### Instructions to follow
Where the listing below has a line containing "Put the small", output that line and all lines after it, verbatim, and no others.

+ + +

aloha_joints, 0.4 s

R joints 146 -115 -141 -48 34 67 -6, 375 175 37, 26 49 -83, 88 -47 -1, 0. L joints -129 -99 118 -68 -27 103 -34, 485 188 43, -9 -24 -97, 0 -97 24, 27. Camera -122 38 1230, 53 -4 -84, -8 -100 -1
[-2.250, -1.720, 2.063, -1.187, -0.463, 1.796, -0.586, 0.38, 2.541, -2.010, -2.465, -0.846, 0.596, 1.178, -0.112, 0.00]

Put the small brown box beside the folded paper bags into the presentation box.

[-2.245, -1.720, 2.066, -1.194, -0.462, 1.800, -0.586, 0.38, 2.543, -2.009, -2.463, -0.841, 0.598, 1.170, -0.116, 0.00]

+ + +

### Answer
Put the small brown box beside the folded paper bags into the presentation box.

[-2.245, -1.720, 2.066, -1.194, -0.462, 1.800, -0.586, 0.38, 2.543, -2.009, -2.463, -0.841, 0.598, 1.170, -0.116, 0.00]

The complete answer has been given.